This dish is brimful of protein and calcium-heavy ingredients like Toor dal, milk, and curds, essential for growing bones and new body cells.

Remember to turn off the stove before adding curd to the gravy.

Ingredients- 

For Khichdi-

1 cup Brown rice

1/4 cup Toor dal (Arhar) 

a pinch of Saffron strands (Kesar) 

1 tbsp low-fat Milk

Salt to taste

For Gravy-

1/2 cup finely chopped Onions

2 tbsp Red paste

1/2 tsp Garam masala

1 tsp Sugar

Salt to taste

3/4 cup whisked low-fat Curd

Other Ingredients-

1/2 cup sliced Onions

1/4 cup low-fat milk 

Recipe for Khichdi- 

  1. Soak the brown rice and Toor dal in a deep bowl with water for 15 minutes. Drain and keep aside.
  2. Mix saffron with low-fat milk in a bowl, and keep aside.
  3. Combine the drained Toor dal and brown rice with the saffron-milk mixture, and 2½ cups of water in a pressure cooker, add salt and mix well, and cook for 4 whistles.
  4. Allow the steam to escape before opening the lid.
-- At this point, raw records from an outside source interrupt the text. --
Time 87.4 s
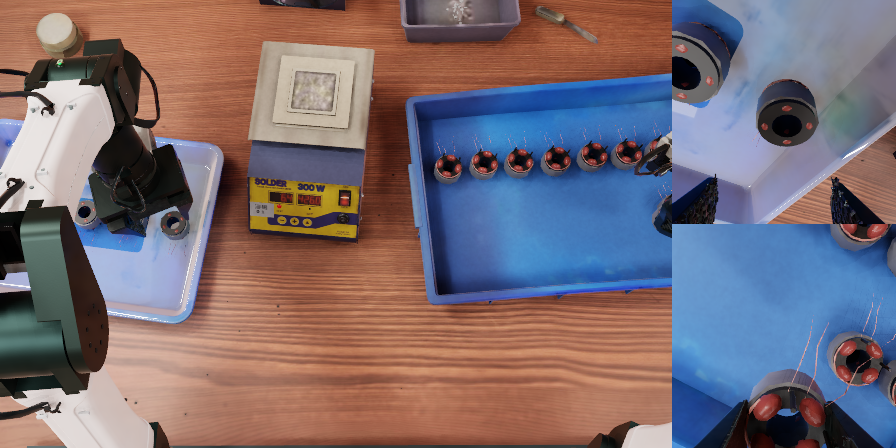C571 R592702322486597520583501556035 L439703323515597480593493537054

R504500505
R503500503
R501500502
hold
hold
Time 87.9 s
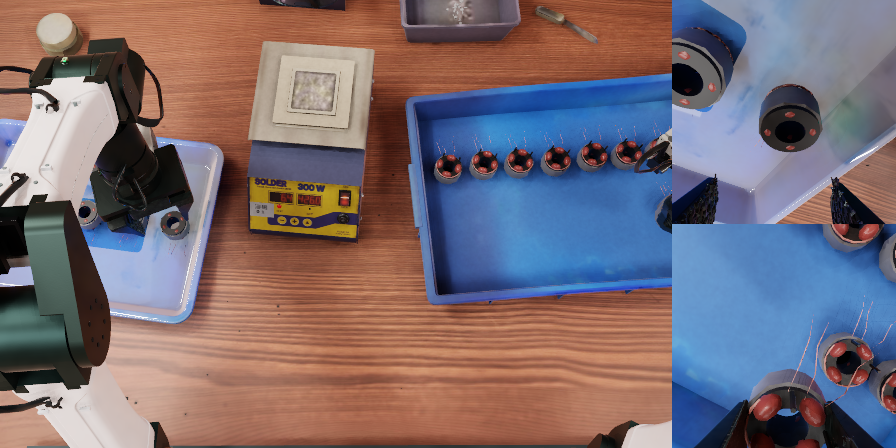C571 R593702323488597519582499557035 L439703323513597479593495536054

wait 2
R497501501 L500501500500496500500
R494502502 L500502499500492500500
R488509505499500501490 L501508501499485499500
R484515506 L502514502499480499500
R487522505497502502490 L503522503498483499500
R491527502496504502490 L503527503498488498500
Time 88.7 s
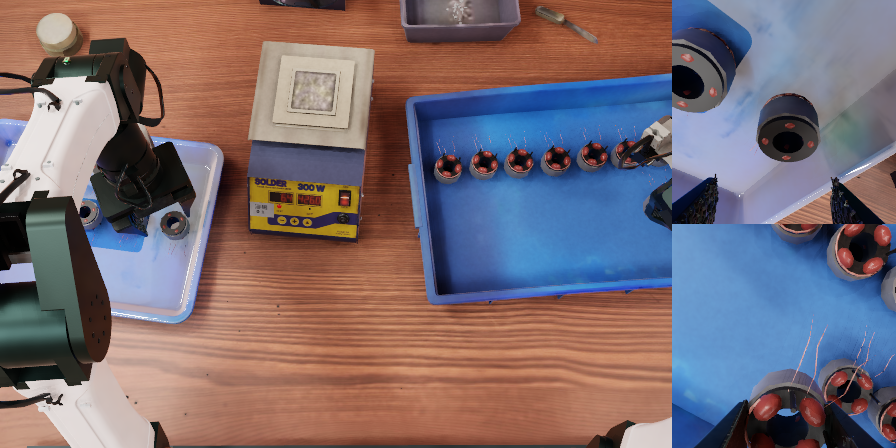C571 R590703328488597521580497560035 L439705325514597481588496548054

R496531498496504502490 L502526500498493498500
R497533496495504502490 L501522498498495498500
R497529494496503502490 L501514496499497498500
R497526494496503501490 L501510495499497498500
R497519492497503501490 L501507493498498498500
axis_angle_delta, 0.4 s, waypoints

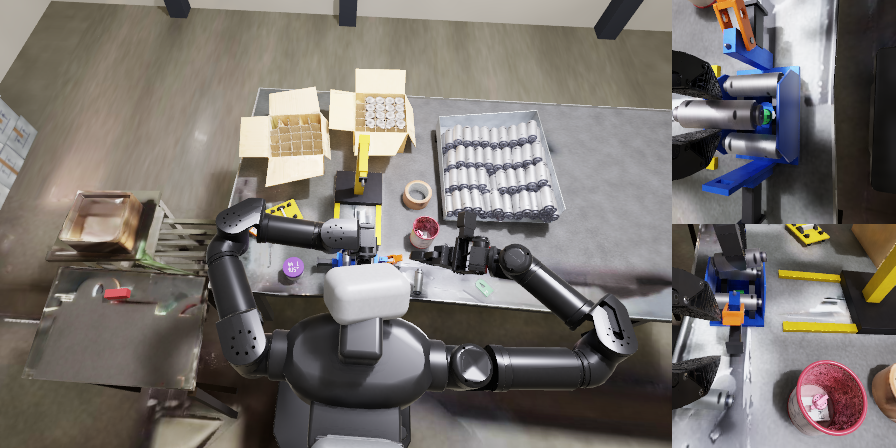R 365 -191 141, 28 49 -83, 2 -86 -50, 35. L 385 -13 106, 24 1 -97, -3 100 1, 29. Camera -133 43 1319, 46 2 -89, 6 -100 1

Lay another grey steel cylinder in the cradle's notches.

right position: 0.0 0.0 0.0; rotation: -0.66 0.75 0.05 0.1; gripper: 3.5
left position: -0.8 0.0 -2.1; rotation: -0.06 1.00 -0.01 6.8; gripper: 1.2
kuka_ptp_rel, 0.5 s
Keep aside.

Recipe for Gravy-

  1. Add the chopped onions to a pre-heated, non-stick pan and dry roast on a slow flame till it turns golden brown.
  2. Add the red paste and dry roast on a slow flame for a minute. Sprinkle a little water if the mixture starts to burn.
  3. Now add garam masala, sugar, salt, and mix well. Cook on a medium flame for 1 minute.
  4. Remove from the flame, add curd, whisk well and keep it aside.

How to proceed-

  1. Heat a small non-stick pan, add the sliced onions, and dry roast on a slow flame till they turn golden brown. Keep aside.
  2. Take 3 equally divided portions of the Khichdi and 2 equal portions of the gravy.
  3. Put the milk at the bottom of a glass baking tray, spread half the browned onions evenly.
  4. Spread one portion of the khichdi in an even layer. Then spread a portion of the gravy evenly over it.
  5. Repeat the procedure till you have three layers of khichdi with 2 layers of gravy in between.
  6. Sprinkle the remaining browned onions and cover it with aluminium foil.
  7. Bake the khichdi in a pre-heated oven at 200°c (400°f) for 8 minutes or microwave on high for 1 minute. Ensure you do not use aluminum foil while microwaving, as it may cause a spark.
  8. Serve it hot.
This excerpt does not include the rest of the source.